International Journal of Computer Applications |
Foundation of Computer Science (FCS), NY, USA |
Volume 187 - Number 32 |
Year of Publication: 2025 |
Authors: Dimitrios Papakyriakou, Ioannis S. Barbounakis |
![]() |
Dimitrios Papakyriakou, Ioannis S. Barbounakis . Parallel k-Means Benchmarking on a CPU-Bound Beowulf Cluster of Raspberry Pi Nodes: An MPI-based Scaling Analysis with CPU-Centric Performance Evaluation. International Journal of Computer Applications. 187, 32 ( Aug 2025), 43-55. DOI=10.5120/ijca2025925585
This study presents an in-depth parallel benchmarking analysis of the k-Means clustering algorithm on a Beowulf cluster composed of Raspberry Pi 4B nodes, each equipped with 8GB of RAM. Leveraging MPI for distributed computation, it is systematically evaluating the algorithm’s strong scaling behaviour using synthetic datasets of fixed size -75 million two-dimensional points - while varying the number of MPI processes from 2 up to 48 (with two processes per node).
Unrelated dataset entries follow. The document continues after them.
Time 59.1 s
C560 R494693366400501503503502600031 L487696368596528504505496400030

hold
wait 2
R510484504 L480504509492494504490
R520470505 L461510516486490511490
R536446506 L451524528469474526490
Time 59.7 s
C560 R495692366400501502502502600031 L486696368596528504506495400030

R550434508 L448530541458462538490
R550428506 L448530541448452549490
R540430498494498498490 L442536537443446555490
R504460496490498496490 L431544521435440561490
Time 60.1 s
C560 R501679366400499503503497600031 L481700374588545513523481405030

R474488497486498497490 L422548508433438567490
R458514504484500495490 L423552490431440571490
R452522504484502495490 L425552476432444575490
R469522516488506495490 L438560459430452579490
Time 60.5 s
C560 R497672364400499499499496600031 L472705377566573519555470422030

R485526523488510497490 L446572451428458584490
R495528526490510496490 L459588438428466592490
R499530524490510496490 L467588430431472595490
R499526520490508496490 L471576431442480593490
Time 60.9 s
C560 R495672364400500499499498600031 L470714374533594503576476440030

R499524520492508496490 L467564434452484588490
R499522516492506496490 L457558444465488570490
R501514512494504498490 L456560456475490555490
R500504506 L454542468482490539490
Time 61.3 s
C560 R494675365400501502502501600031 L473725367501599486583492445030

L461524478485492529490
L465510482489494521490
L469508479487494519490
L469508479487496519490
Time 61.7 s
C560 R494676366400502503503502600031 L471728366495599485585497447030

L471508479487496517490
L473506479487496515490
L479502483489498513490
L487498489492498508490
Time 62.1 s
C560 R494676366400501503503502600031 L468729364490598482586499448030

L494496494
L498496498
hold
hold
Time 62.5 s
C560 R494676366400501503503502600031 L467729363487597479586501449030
The performance evaluation focuses on a detailed execution time decomposition across five key phases: data generation, parallel distance computation (Compute Phase), synchronization via MPI_Allreduce (Sync Phase), centroid updates (Update Phase), (k-Means Phase) and total runtime. Results confirm that the Compute Phase remains the dominant contributor to total runtime, consistently accounting for the majority of execution time across all configurations. Synchronization overhead increases moderately at intermediate process counts, a typical phenomenon in distributed systems, but remains manageable and does not offset the overall speedup achieved through parallelization. The Beowulf cluster demonstrates excellent scalability and high parallel efficiency throughout the strong scaling experiments, with total runtime reduced by nearly (10×) when increasing from 2 to 48 MPI processes. Memory usage remains within physical RAM limits due to careful dataset partitioning, enabling large-scale processing on low-power ARM-based nodes. Overall, this work highlights the feasibility and efficiency of CPU-centric, memory-aware distributed machine learning on energy-efficient Raspberry Pi clusters. The proposed benchmarking framework provides a robust and reproducible foundation for analysing algorithmic performance, scalability, and resource utilization in lightweight distributed environments, aligning with contemporary trends in edge computing and resource-constrained high-performance computing.